Subsequently, the relaunch of "Zeitschrift der Gesellschaft für Erdkunde zu Berlin" was pursued from Berlin and the publication was finally resumed in 1949 under the title "DIE ERDE, Zeitschrift der Gesellschaft für Erdkunde zu Berlin". However, since preparations for the new journal were already well advanced in Bonn, the plan was pursued and the first issue of the journal "Erdkunde Archiv für Wissenschaftliche Geographie" was published in 1947. The title of the journal emerged from the original plan to continue the "Zeitschrift der Gesellschaft für Erdkunde zu Berlin". The abbreviated form "Erdkunde" resulted from the fact that the licensing regulations initially did not permit designations such as "Zeitschrift", "Gesellschaft" and "Berlin". When it became clear that a continuation of the "Zeitschrift der Gesellschaft für Erdkunde zu Berlin" was intended, the subtitle "Archiv für Wissenschaftliche Geographie" was added for the purpose of clear identification. In the following years, the newly founded journal underwent a quite changeful development, as was well documented in a review of its 50-year history by Hans Böhm and Eckart Ehlers. His successors also felt committed to the claim already pursued by Carl Troll to develop the journal from a voice of German geography to an organ of international geography. In line with this, it was finally decided in 2007 to publish the papers in English, thus opening the journal more clearly to an international reader- and authorship. Since 2008, the journal has been published under the English title "Erdkunde – Archive for Scientific Geography". In 2010/2011, the archive of Erdkunde has been digitized and all content is now accessible for free. At the beginning of 2021, the copyrights and licensing regulations were adjusted and all content is now published under the creative commons BY license.

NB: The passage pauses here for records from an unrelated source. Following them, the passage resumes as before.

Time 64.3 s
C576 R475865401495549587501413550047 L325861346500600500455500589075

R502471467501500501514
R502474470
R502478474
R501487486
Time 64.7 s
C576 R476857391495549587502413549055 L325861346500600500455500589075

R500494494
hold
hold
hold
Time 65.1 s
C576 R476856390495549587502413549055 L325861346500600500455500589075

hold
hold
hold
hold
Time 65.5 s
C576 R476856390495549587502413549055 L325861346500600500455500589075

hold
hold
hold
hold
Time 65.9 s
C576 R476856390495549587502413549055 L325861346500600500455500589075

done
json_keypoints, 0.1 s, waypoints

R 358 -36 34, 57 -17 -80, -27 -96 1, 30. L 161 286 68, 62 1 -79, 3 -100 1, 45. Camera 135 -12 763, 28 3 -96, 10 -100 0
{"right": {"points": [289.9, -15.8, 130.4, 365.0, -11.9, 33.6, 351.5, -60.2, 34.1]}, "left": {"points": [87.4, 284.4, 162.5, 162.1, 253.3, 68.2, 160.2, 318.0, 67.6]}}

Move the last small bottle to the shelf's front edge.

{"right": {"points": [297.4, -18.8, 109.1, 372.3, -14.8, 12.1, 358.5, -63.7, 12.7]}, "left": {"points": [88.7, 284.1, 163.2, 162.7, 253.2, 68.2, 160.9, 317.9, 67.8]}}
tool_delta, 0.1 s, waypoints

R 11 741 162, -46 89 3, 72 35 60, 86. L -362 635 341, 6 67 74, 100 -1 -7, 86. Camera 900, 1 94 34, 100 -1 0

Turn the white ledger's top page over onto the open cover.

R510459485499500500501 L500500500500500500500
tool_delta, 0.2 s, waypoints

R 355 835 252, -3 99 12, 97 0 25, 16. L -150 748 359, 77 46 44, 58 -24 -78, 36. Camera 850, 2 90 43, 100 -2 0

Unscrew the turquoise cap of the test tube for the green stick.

==Abstracting and indexing==
The journal is abstracted and indexed by the Science Citation Index Expanded, Social Sciences Citation Index, Current Contents/Physical, Chemical & Earth Sciences, Current Contents/Social and Behavioral Sciences, and Scopus. According to the Journal Citation Reports, the journal has a 2020 impact factor of 2.184.

== Articles ==
Most cited articles since 2005:
- Markus Keck und Patrick Sakdapolrak: "What is social resilience? Lessons learned and ways forward." In: "Erdkunde – Archive for Scientific Geography" 67, 2013, S. 5–19.
- Christian Körner: "Climatic treelines: Conventions, global patterns, causes" In: "Erdkunde – Archive for Scientific Geography" 61, 2007, S. 316–324.
- Wilhelm Barthlott, Alexandra Hostert, Gerold Kier, Wolfgang Koper, Holger Kreft, Jens Mutke, M. Daud Rafiqpoor und Jan Henning Sommer: "Geographic patterns of vascular plant diversity at continental to global scales" In: "Erdkunde – Archive for Scientific Geography" 61, 2007, S. 305–315.
- Martin Kehl: "Quaternary climate change in Iran – the state of knowledge" In "Erdkunde – Archive for Scientific Geography" 63, 2009, S. 1–17.
- Leo J. de Haan: "The livelihood approach: a critical exploration" In "Erdkunde - Archive for Scientific Geography" 66, 2012, S. 345–357.
- Joachim Scheiner: "Mobility biographies: elements of a biographical theory of travel demand" In "Erdkunde – Archive for Scientific Geography" 61, 2007, S. 161–173.